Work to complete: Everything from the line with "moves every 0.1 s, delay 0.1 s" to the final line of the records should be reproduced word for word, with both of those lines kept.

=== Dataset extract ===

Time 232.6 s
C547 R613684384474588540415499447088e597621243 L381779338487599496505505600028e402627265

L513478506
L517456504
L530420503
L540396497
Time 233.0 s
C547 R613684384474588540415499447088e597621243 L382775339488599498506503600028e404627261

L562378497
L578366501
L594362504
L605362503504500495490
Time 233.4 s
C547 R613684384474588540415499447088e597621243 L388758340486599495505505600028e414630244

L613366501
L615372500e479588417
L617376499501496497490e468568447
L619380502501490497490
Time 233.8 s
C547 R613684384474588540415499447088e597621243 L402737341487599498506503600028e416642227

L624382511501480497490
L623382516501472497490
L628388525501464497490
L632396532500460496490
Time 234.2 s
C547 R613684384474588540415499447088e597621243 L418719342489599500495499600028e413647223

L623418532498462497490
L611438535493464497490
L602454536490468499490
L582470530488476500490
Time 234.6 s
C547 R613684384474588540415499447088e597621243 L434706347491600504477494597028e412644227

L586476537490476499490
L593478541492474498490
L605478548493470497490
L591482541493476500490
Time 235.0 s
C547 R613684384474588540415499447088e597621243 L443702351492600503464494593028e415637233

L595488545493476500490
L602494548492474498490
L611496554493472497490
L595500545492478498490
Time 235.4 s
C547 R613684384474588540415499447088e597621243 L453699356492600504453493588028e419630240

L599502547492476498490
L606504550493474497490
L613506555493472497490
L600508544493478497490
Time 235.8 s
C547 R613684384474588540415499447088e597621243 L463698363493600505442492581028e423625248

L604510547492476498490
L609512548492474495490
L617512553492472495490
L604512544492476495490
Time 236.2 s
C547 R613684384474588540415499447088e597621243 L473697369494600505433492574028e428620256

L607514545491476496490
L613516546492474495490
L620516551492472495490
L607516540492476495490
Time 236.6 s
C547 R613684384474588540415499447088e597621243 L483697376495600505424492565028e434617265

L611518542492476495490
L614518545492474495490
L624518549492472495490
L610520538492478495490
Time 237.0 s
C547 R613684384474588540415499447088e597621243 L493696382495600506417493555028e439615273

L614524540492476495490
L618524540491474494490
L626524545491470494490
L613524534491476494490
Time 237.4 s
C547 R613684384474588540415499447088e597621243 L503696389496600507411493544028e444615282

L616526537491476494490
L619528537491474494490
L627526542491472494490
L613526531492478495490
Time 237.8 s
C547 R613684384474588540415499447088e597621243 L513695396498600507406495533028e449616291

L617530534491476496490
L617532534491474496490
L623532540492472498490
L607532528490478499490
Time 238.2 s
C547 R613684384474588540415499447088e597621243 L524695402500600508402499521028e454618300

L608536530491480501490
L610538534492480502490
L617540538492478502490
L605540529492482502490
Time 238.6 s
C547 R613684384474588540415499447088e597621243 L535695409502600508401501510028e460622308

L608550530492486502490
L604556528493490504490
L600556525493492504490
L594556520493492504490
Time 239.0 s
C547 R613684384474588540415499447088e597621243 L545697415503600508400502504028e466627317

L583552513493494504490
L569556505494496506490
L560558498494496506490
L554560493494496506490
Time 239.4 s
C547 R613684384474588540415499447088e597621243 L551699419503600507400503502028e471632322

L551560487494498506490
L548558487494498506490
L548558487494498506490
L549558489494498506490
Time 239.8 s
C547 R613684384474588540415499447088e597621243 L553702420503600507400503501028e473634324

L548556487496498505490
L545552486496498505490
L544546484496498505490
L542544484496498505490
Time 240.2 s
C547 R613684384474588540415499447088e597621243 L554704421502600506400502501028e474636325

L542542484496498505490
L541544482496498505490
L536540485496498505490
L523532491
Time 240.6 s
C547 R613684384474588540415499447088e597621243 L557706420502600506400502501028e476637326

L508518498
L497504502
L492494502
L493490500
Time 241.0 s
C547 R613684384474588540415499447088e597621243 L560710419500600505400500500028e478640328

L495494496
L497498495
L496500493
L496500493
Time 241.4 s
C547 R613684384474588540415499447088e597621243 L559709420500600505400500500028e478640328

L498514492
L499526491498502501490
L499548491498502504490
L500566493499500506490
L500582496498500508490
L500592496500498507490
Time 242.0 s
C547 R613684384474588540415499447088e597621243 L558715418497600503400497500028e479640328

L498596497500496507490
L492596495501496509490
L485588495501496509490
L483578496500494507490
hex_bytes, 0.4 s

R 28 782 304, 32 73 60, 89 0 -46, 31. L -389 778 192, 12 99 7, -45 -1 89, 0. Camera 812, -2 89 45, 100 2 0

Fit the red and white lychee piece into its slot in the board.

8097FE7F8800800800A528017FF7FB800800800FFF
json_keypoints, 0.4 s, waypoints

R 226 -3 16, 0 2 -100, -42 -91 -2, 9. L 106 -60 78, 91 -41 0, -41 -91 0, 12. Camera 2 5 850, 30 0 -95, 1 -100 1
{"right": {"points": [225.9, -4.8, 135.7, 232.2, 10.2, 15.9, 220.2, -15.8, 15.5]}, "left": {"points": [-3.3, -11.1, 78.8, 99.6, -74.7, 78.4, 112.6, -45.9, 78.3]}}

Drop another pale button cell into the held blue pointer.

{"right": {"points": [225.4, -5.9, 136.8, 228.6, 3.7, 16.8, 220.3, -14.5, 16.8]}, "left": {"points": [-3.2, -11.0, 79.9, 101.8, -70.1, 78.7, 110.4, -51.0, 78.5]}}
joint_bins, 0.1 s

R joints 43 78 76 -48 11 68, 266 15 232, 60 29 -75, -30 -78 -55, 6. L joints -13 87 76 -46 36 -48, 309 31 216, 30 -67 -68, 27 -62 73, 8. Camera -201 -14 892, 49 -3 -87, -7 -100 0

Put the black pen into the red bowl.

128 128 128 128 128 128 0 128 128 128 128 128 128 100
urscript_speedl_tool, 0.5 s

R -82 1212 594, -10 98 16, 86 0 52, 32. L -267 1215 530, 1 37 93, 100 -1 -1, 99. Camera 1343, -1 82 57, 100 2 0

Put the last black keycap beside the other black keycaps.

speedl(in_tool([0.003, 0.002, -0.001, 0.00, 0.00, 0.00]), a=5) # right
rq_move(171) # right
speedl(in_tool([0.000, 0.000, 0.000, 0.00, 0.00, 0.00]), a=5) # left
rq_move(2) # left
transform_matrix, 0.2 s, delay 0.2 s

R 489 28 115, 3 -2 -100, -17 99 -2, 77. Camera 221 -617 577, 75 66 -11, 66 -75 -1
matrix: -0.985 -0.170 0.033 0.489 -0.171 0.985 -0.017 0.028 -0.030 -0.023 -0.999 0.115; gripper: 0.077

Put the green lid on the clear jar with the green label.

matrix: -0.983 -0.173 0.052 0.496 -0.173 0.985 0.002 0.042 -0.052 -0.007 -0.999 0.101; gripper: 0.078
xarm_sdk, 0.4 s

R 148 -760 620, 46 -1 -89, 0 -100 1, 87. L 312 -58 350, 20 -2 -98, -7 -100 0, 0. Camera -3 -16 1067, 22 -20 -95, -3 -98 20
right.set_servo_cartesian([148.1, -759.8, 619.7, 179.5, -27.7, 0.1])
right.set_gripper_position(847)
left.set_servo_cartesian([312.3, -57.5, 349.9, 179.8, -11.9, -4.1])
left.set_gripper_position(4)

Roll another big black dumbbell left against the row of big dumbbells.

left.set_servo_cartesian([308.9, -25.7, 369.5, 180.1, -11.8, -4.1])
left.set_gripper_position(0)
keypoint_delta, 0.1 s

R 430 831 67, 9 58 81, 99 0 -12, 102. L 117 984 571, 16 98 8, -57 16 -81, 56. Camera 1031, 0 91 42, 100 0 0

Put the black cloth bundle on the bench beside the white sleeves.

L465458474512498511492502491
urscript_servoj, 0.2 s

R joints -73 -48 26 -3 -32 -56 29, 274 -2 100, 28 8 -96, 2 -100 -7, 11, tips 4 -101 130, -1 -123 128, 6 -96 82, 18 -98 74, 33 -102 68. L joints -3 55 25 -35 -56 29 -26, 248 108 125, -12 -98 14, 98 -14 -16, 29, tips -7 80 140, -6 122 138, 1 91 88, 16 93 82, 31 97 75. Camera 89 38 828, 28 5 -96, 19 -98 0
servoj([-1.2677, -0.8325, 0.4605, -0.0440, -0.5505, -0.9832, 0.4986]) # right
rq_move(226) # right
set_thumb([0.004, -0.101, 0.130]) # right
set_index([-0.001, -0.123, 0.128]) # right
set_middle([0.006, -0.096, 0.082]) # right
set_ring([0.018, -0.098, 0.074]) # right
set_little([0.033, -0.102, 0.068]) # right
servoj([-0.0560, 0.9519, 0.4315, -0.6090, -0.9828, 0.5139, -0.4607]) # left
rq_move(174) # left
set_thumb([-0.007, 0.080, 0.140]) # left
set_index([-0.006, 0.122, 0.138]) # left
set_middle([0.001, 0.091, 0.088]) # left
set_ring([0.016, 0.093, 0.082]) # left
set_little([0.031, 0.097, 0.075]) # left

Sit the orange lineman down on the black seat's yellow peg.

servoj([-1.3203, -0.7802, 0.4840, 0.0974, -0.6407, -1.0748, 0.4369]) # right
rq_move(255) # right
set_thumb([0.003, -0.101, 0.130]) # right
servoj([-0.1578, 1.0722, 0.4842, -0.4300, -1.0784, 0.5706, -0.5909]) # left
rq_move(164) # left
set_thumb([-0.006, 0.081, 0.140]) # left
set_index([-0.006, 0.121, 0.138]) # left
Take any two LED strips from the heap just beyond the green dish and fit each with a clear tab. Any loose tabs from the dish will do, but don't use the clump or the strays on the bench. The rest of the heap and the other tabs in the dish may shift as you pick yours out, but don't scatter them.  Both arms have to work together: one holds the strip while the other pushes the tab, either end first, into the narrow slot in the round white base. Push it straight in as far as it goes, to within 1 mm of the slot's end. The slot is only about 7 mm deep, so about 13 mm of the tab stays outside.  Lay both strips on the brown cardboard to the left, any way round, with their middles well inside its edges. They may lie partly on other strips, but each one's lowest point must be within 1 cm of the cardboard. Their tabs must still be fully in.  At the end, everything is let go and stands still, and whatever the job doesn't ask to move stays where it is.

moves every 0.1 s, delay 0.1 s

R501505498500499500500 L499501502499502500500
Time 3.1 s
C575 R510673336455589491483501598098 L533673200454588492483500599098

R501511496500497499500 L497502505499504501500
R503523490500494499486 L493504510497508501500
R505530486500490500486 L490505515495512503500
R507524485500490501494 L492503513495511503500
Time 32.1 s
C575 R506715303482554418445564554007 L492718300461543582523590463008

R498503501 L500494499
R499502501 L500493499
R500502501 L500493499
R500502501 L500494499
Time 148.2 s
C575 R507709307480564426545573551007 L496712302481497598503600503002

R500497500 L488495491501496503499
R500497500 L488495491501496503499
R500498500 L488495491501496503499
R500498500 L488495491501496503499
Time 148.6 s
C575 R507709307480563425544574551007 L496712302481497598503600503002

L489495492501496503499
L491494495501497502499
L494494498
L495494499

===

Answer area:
moves every 0.1 s, delay 0.1 s

R501505498500499500500 L499501502499502500500
Time 3.1 s
C575 R510673336455589491483501598098 L533673200454588492483500599098

R501511496500497499500 L497502505499504501500
R503523490500494499486 L493504510497508501500
R505530486500490500486 L490505515495512503500
R507524485500490501494 L492503513495511503500
Time 32.1 s
C575 R506715303482554418445564554007 L492718300461543582523590463008

R498503501 L500494499
R499502501 L500493499
R500502501 L500493499
R500502501 L500494499
Time 148.2 s
C575 R507709307480564426545573551007 L496712302481497598503600503002

R500497500 L488495491501496503499
R500497500 L488495491501496503499
R500498500 L488495491501496503499
R500498500 L488495491501496503499
Time 148.6 s
C575 R507709307480563425544574551007 L496712302481497598503600503002

L489495492501496503499
L491494495501497502499
L494494498
L495494499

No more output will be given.